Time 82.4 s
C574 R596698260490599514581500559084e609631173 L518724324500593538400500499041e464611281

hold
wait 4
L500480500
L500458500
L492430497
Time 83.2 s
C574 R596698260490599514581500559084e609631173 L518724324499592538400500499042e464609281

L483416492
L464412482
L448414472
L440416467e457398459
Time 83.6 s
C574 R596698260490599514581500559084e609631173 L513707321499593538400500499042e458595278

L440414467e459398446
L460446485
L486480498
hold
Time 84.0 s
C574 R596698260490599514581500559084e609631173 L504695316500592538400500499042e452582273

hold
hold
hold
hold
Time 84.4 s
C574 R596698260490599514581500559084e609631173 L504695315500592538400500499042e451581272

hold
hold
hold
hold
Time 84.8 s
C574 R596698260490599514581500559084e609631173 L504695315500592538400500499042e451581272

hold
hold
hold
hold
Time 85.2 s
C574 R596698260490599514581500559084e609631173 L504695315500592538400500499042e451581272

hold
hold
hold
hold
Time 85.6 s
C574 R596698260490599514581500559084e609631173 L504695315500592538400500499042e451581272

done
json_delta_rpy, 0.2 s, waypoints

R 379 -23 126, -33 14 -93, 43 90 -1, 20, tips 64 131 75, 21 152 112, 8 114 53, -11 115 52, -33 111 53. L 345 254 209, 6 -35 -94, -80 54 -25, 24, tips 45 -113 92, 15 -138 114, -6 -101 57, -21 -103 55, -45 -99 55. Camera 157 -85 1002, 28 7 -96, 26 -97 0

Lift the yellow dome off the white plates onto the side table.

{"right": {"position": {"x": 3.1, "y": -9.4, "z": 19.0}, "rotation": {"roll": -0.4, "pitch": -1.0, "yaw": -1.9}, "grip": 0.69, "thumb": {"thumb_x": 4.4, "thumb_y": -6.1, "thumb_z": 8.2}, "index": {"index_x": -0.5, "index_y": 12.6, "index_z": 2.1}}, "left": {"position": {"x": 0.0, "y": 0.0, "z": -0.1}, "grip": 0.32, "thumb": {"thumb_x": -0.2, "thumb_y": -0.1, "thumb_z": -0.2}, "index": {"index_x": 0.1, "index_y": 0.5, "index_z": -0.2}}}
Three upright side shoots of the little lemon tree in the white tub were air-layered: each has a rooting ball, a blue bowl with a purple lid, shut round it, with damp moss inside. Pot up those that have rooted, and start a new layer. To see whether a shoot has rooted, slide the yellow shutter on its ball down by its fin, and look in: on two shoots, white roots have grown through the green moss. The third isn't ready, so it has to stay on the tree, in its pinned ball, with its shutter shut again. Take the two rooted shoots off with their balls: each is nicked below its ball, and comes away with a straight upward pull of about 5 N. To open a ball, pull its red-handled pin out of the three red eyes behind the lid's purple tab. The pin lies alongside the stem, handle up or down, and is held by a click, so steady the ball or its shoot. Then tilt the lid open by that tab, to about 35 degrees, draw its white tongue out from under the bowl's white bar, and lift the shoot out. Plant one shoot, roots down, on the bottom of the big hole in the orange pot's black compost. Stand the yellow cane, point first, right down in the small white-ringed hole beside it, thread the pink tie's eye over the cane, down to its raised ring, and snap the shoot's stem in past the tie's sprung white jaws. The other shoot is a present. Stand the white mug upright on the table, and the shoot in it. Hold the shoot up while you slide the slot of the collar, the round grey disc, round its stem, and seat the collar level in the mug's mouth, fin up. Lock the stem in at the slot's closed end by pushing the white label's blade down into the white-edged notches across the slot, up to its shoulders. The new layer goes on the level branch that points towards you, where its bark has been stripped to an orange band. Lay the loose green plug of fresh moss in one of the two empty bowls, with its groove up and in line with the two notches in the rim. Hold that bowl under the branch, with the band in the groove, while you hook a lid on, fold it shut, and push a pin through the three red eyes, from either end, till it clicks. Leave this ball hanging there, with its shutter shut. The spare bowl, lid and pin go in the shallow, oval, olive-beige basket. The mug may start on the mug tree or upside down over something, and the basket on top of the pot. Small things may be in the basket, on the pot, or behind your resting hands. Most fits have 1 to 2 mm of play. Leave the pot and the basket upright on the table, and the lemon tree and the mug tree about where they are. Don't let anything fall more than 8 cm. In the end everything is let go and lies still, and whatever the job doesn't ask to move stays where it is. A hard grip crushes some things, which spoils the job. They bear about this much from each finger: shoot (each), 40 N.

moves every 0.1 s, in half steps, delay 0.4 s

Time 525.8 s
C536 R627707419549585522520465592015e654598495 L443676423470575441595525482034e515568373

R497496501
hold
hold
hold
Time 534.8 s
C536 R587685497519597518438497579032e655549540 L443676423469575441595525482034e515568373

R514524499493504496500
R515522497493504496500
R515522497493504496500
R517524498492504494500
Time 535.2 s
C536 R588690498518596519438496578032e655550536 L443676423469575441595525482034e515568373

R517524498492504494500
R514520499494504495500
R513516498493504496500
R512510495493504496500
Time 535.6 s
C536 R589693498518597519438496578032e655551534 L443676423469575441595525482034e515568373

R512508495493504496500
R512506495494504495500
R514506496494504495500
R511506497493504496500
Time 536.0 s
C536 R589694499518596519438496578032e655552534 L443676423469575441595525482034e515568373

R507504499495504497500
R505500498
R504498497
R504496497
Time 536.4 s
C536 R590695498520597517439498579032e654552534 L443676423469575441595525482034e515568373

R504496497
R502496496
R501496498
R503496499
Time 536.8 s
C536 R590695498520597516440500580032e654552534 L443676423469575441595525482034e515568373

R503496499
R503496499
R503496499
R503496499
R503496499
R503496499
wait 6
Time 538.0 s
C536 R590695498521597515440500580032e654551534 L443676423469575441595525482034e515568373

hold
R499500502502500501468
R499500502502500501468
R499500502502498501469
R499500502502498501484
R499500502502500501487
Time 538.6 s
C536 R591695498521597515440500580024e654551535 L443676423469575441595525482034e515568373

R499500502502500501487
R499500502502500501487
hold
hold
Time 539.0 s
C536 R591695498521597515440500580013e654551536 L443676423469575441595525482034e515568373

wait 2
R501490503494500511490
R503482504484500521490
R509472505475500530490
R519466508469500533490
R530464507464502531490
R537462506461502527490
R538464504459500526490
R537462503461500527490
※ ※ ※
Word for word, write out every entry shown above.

Time 82.4 s
C574 R596698260490599514581500559084e609631173 L518724324500593538400500499041e464611281

hold
wait 4
L500480500
L500458500
L492430497
Time 83.2 s
C574 R596698260490599514581500559084e609631173 L518724324499592538400500499042e464609281

L483416492
L464412482
L448414472
L440416467e457398459
Time 83.6 s
C574 R596698260490599514581500559084e609631173 L513707321499593538400500499042e458595278

L440414467e459398446
L460446485
L486480498
hold
Time 84.0 s
C574 R596698260490599514581500559084e609631173 L504695316500592538400500499042e452582273

hold
hold
hold
hold
Time 84.4 s
C574 R596698260490599514581500559084e609631173 L504695315500592538400500499042e451581272

hold
hold
hold
hold
Time 84.8 s
C574 R596698260490599514581500559084e609631173 L504695315500592538400500499042e451581272

hold
hold
hold
hold
Time 85.2 s
C574 R596698260490599514581500559084e609631173 L504695315500592538400500499042e451581272

hold
hold
hold
hold
Time 85.6 s
C574 R596698260490599514581500559084e609631173 L504695315500592538400500499042e451581272

done
json_delta_rpy, 0.2 s, waypoints

R 379 -23 126, -33 14 -93, 43 90 -1, 20, tips 64 131 75, 21 152 112, 8 114 53, -11 115 52, -33 111 53. L 345 254 209, 6 -35 -94, -80 54 -25, 24, tips 45 -113 92, 15 -138 114, -6 -101 57, -21 -103 55, -45 -99 55. Camera 157 -85 1002, 28 7 -96, 26 -97 0

Lift the yellow dome off the white plates onto the side table.

{"right": {"position": {"x": 3.1, "y": -9.4, "z": 19.0}, "rotation": {"roll": -0.4, "pitch": -1.0, "yaw": -1.9}, "grip": 0.69, "thumb": {"thumb_x": 4.4, "thumb_y": -6.1, "thumb_z": 8.2}, "index": {"index_x": -0.5, "index_y": 12.6, "index_z": 2.1}}, "left": {"position": {"x": 0.0, "y": 0.0, "z": -0.1}, "grip": 0.32, "thumb": {"thumb_x": -0.2, "thumb_y": -0.1, "thumb_z": -0.2}, "index": {"index_x": 0.1, "index_y": 0.5, "index_z": -0.2}}}
Three upright side shoots of the little lemon tree in the white tub were air-layered: each has a rooting ball, a blue bowl with a purple lid, shut round it, with damp moss inside. Pot up those that have rooted, and start a new layer. To see whether a shoot has rooted, slide the yellow shutter on its ball down by its fin, and look in: on two shoots, white roots have grown through the green moss. The third isn't ready, so it has to stay on the tree, in its pinned ball, with its shutter shut again. Take the two rooted shoots off with their balls: each is nicked below its ball, and comes away with a straight upward pull of about 5 N. To open a ball, pull its red-handled pin out of the three red eyes behind the lid's purple tab. The pin lies alongside the stem, handle up or down, and is held by a click, so steady the ball or its shoot. Then tilt the lid open by that tab, to about 35 degrees, draw its white tongue out from under the bowl's white bar, and lift the shoot out. Plant one shoot, roots down, on the bottom of the big hole in the orange pot's black compost. Stand the yellow cane, point first, right down in the small white-ringed hole beside it, thread the pink tie's eye over the cane, down to its raised ring, and snap the shoot's stem in past the tie's sprung white jaws. The other shoot is a present. Stand the white mug upright on the table, and the shoot in it. Hold the shoot up while you slide the slot of the collar, the round grey disc, round its stem, and seat the collar level in the mug's mouth, fin up. Lock the stem in at the slot's closed end by pushing the white label's blade down into the white-edged notches across the slot, up to its shoulders. The new layer goes on the level branch that points towards you, where its bark has been stripped to an orange band. Lay the loose green plug of fresh moss in one of the two empty bowls, with its groove up and in line with the two notches in the rim. Hold that bowl under the branch, with the band in the groove, while you hook a lid on, fold it shut, and push a pin through the three red eyes, from either end, till it clicks. Leave this ball hanging there, with its shutter shut. The spare bowl, lid and pin go in the shallow, oval, olive-beige basket. The mug may start on the mug tree or upside down over something, and the basket on top of the pot. Small things may be in the basket, on the pot, or behind your resting hands. Most fits have 1 to 2 mm of play. Leave the pot and the basket upright on the table, and the lemon tree and the mug tree about where they are. Don't let anything fall more than 8 cm. In the end everything is let go and lies still, and whatever the job doesn't ask to move stays where it is. A hard grip crushes some things, which spoils the job. They bear about this much from each finger: shoot (each), 40 N.

moves every 0.1 s, in half steps, delay 0.4 s

Time 525.8 s
C536 R627707419549585522520465592015e654598495 L443676423470575441595525482034e515568373

R497496501
hold
hold
hold
Time 534.8 s
C536 R587685497519597518438497579032e655549540 L443676423469575441595525482034e515568373

R514524499493504496500
R515522497493504496500
R515522497493504496500
R517524498492504494500
Time 535.2 s
C536 R588690498518596519438496578032e655550536 L443676423469575441595525482034e515568373

R517524498492504494500
R514520499494504495500
R513516498493504496500
R512510495493504496500
Time 535.6 s
C536 R589693498518597519438496578032e655551534 L443676423469575441595525482034e515568373

R512508495493504496500
R512506495494504495500
R514506496494504495500
R511506497493504496500
Time 536.0 s
C536 R589694499518596519438496578032e655552534 L443676423469575441595525482034e515568373

R507504499495504497500
R505500498
R504498497
R504496497
Time 536.4 s
C536 R590695498520597517439498579032e654552534 L443676423469575441595525482034e515568373

R504496497
R502496496
R501496498
R503496499
Time 536.8 s
C536 R590695498520597516440500580032e654552534 L443676423469575441595525482034e515568373

R503496499
R503496499
R503496499
R503496499
R503496499
R503496499
wait 6
Time 538.0 s
C536 R590695498521597515440500580032e654551534 L443676423469575441595525482034e515568373

hold
R499500502502500501468
R499500502502500501468
R499500502502498501469
R499500502502498501484
R499500502502500501487
Time 538.6 s
C536 R591695498521597515440500580024e654551535 L443676423469575441595525482034e515568373

R499500502502500501487
R499500502502500501487
hold
hold
Time 539.0 s
C536 R591695498521597515440500580013e654551536 L443676423469575441595525482034e515568373

wait 2
R501490503494500511490
R503482504484500521490
R509472505475500530490
R519466508469500533490
R530464507464502531490
R537462506461502527490
R538464504459500526490
R537462503461500527490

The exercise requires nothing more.